Douglas Otto, Chairman and Chief Executive Officer stated, "We
begin fiscal 2003 with solid momentum that reflects both the strength
of our brands and the incremental earnings resulting from our
acquisition of Teva. Strong sales of Teva, especially in the domestic
market, coupled with the elimination of Teva royalty expenses resulted
in a significant increase in earnings per share for the first
quarter."
Including both wholesale sales and the sales of the newly acquired
catalog and Internet retailing business, Teva sales for the quarter
increased 8% to $31.7 million compared to $29.3 million in the same
period a year ago. Ugg sales for the quarter increased 297% to $1.6
million from $0.4 million last year, while Simple sales decreased 22%
to $2.8 million compared to $3.6 million last year. Included above are
aggregate catalog and Internet retail sales of $1.1 million, including
$0.6 million for Teva, $0.4 million for Ugg and $0.1 million for
Simple.
Gross margin for the quarter was 45.0% compared to 45.4% for the
first quarter of 2002, largely due to the non-recurrence of a supplier
rebate received in 2002. In addition, Deckers experienced an increased
volume of discounted sales for Simple and Teva, which was partially
offset by lower inventory write-downs, above average margins at the
newly acquired Internet and catalog retail sales operation and the
favorable impact of the strong Euro.
Selling, general and administrative expenses decreased $3.2
million to $8.2 million for the first quarter of 2003 from $11.4
million in the first quarter of 2002, primarily due to the elimination
of $2.3 million of Teva royalty expense and related license costs.
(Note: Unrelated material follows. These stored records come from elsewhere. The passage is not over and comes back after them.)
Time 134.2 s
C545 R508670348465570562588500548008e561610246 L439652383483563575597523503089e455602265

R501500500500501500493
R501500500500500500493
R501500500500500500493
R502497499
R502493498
Deckers also had a $1.1 million reduction in first quarter marketing
costs as the timing of marketing programs will occur later in the year
in 2003 than in 2002 and Deckers experienced a $0.3 million reduction
in bad debt expense. These decreases were partially offset by
increased operating expenses with the addition of the catalog and
Internet retailing business and slightly higher sales commission
expense on the increased sales levels.
Mr. Otto further commented, "During the quarter, Teva increased
its retail presence and experienced strong domestic sell-through in
several key accounts including REI, Dillard's, Gart Sports and Steve's
Shoes. We are also encouraged by the continued success in several of
our closed toe footwear styles, including the recently introduced
Gamma amphibious model. We intend to build on our existing share of
the sport sandal category while simultaneously leveraging the strength
and lifestyle nature of the Teva brand in order to further penetrate
the substantially larger outdoor footwear market."
"Coming off its fifth straight year of double-digit annual sales
growth, Ugg posted record first quarter revenues of $1.6 million.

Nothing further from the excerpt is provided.